Cat lifted her chin. “Wouldn’t you?”
He didn’t answer, only challenged her with another question. “You think you can drive onto seven hundred acres and find a body…just like that?”
“No. I don’t think it’s going to be easy, and I’m not even certain that’s where he dumped her. But she’s missing, she called me from a chopper, he took a chopper to his oil leases on the day she disappeared—and it’s a place to start.”
“You could give your info to Missing Persons.”

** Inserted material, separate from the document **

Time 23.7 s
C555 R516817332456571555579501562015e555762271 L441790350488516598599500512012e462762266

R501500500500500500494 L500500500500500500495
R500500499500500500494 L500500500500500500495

“They’re doing their own investigation. This is mine.”
“How are you going to get there?”
“Drive, I guess.”
“If you’re following the theory that he took her somewhere in a chopper, then you need to look at it from the same view.”
“What do you mean?” Cat asked.
“Say he flew Marsha’s body out of Dallas and dumped it somewhere on that seven hundred acres.”
“Okay, for argument’s sake, say he did.”
“All right,” Wilson said. “Then if it was me, I’d be flying over that seven hundred acres just like you’re theorizing Presley did. You’ve got to search from that perspective, and the view from a car is a far different sight than from in the air.”
Cat’s eyes widened. “Oh. Yes. I see what you mean. Like I need to be looking at places large enough to land a chopper…stuff like that.”
Wilson nodded.
“All right. That can be dealt with,” she said. “Anything else?”
“Wait until I can go with you?”
“Don’t ask me that,” Cat said.
Wilson frowned. That was exactly what he had asked. Obviously, her answer was no.
Ten
The thaw began around midnight, although neither Cat or Wilson knew it at the time. But what they saw when they woke up ended their self-imposed isolation.